Dios no quiere que busques tener una gran fe. Él quiere que sepas que Su fe sobrenatural está en ti y que tomes posesión de ella. Una cosa es saber que Él te lo ha dado y otra recibirlo donde está operando en tu vida.

Dios quiere que VIVAS tu vida no por tu propia fe, no por tu propia fe. esforzarse creer, sino por la fe sobrenatural del Hijo de Dios, que vive en vosotros.

Es imposible vivir una vida cristiana sin fe. La fe es una fuente de vida sobrenatural que nos vincula y une a Dios y nos permite recibir todo lo que Dios ha provisto para nosotros en Su pacto con nosotros. Sin él, no podemos venir a Dios, no podemos conocerlo y no podemos recibirlo. cualquier cosa de él.

La fe es nuestra fuente de vida. Sin embargo, hoy en día hay muchos cristianos que no viven por fe. No están recurriendo a la fe sobrenatural que Dios ha puesto dentro de ellos para apoderarse de las cosas que necesitan. No CONFÍAN en Dios todos los días para Su fortaleza, Su protección, Su guía y Su provisión para sus necesidades.

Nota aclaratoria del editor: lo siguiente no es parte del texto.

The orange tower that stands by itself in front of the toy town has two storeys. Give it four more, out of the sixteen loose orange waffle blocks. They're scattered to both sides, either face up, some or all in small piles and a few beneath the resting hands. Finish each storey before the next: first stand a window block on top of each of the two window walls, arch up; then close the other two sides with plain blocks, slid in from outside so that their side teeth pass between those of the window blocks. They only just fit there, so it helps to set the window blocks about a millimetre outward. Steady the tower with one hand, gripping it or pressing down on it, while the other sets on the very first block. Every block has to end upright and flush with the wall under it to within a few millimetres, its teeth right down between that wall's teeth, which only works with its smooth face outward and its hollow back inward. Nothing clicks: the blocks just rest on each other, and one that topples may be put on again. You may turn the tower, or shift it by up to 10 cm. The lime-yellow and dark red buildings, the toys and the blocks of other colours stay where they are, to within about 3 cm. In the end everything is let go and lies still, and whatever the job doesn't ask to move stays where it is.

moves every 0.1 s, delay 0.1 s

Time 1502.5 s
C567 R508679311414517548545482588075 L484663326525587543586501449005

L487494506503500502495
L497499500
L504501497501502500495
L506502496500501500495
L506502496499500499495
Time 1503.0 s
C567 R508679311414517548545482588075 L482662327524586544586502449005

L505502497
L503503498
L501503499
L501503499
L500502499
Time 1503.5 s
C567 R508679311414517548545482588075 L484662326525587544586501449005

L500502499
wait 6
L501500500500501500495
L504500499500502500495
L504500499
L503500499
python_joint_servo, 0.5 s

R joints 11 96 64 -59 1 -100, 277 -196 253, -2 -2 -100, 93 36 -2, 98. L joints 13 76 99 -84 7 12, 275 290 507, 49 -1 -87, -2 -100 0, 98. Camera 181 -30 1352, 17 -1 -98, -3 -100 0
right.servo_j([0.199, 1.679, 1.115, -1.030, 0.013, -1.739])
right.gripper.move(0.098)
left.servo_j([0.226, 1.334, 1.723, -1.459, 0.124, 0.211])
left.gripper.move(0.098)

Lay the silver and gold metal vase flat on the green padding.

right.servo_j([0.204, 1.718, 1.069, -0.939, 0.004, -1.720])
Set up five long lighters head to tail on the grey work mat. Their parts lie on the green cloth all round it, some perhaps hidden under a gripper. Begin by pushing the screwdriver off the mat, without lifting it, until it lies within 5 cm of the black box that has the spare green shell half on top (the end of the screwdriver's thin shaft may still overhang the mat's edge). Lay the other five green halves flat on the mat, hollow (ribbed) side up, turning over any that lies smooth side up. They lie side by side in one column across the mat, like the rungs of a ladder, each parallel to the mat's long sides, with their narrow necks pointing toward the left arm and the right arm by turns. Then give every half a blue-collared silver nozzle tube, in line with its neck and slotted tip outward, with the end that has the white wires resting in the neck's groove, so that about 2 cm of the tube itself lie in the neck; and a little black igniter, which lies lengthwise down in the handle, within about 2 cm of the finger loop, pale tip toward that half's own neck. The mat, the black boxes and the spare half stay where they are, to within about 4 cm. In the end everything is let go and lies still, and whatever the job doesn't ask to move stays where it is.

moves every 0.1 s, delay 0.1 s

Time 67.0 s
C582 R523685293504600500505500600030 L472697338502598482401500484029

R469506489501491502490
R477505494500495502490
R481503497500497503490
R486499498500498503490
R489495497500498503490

Cuando Satanás ataca, son débiles y llenos de incredulidad. Se desaniman y derrotan, en lugar de recurrir a la fe de Dios para derrotar al enemigo.

Los cristianos no están ejerciendo la fe de Dios dentro de ellos para obtener las promesas del Pacto. No se están apropiando de la fe para recibir el milagro de curación que necesitan en sus cuerpos.

Durante el tiempo que vendrá sobre la tierra antes del regreso de Jesús, nuestra fe será probada… algunos pasarán por el fuego de la adversidad… algunos tendrán que elegir entre la vida y la muerte por el bien de su fe.

En muchas partes del mundo esto está sucediendo ahora. Jesús dijo a sus discípulos: “Cuando venga el Hijo del Hombre, ¿hallará fe en la tierra?” (Lucas 18:8, NVI).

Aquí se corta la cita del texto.